The U.S. Supreme Court has traditionally been one of the nation's most respected institutions. Maintaining that stature is proving to be difficult.
Gallup released new results last week showing public attitudes toward the high court sliding to the lowest level since the pollster started asking the question in 2000. In theory, justices could be indifferent to Americans' opinions, focusing entirely on constitutional disputes without regard for what may or may not enjoy public support.
But in practice, several justices appear to have taken note of the Supreme Court's damaged reputation — and they seem eager to help reverse the trend.
Justice Stephen Breyer, for example, recently released a poorly timed book, which argues that the nation's highest court shouldn't be seen as a partisan political institution, all evidence to the contrary notwithstanding. Around the same time, Justice Amy Coney Barrett tried to defend the Supreme Court's political impartiality — while speaking alongside Senate Minority Leader Mitch McConnell, who rushed her onto the bench during last fall's presidential election as part of a brazenly political display.
A week later, Justice Clarence Thomas insisted that justices aren't "politicians," and it's the court's critics, and not the court's rulings, that are "going to jeopardize any faith in the legal institutions."
Yesterday, evidently, it was Justice Samuel Alito's turn. NBC News reported:
"Supreme Court Justice Samuel Alito said Thursday recent criticism of the court's decisions in cases involving abortion and evictions unfairly accuses the conservative justices of acting in secret and in haste. Both decisions — allowing the new Texas abortion law to take effect but blocking the Biden administration's moratorium on evictions — were issued in a short time frame, without oral argument or the usual schedule to file written briefs. They were, instead, the products of what has come to be known as the court's "shadow docket."
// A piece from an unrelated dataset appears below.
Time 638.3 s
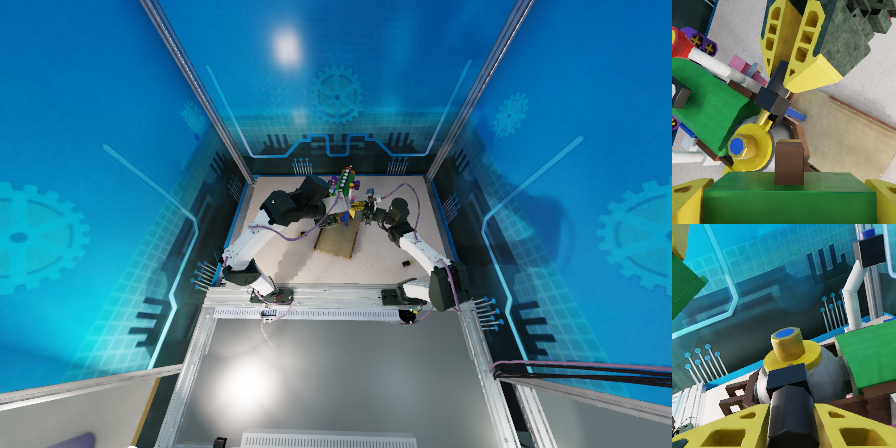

In remarks delivered at Notre Dame Law School, the conservative jurist said, "The catchy and sinister term 'shadow docket' has been used to portray the court as having been captured by a dangerous cabal that resorts to sneaky and improper methods to get its ways [by issuing decisions in the dead of night].... That portrayal feeds unprecedented efforts to intimidate the court or damage it as an independent institution."
For those unfamiliar with the "shadow docket" phrase, The New York Times recently explained what the term refers to: "With increasing frequency, the court is taking up weighty matters in a rushed way, considering emergency petitions that often yield late-night decisions issued with minimal or no written opinions. Such orders have reshaped the legal landscape in recent years on high-profile matters."
Part of the problem with Alito's characterization is his indifference to the fact that some of the criticisms have come, not just from journalists and outside observers, but from other justices. As NBC News' Pete Williams explained in his report:
"The Supreme Court's decision Sept. 1 to allow the Texas abortion law to take effect "illustrates just how far the court's shadow-docket decisions may depart from the usual principles of appellate process," Justice Elena Kagan wrote in a brief dissent. Kagan said that because the court acted hastily, without guidance from the appeals court and based on only cursory submissions, "the majority's decision is emblematic of too much of this court's shadow docket decision making — which every day becomes more unreasoned, inconsistent, and impossible to defend."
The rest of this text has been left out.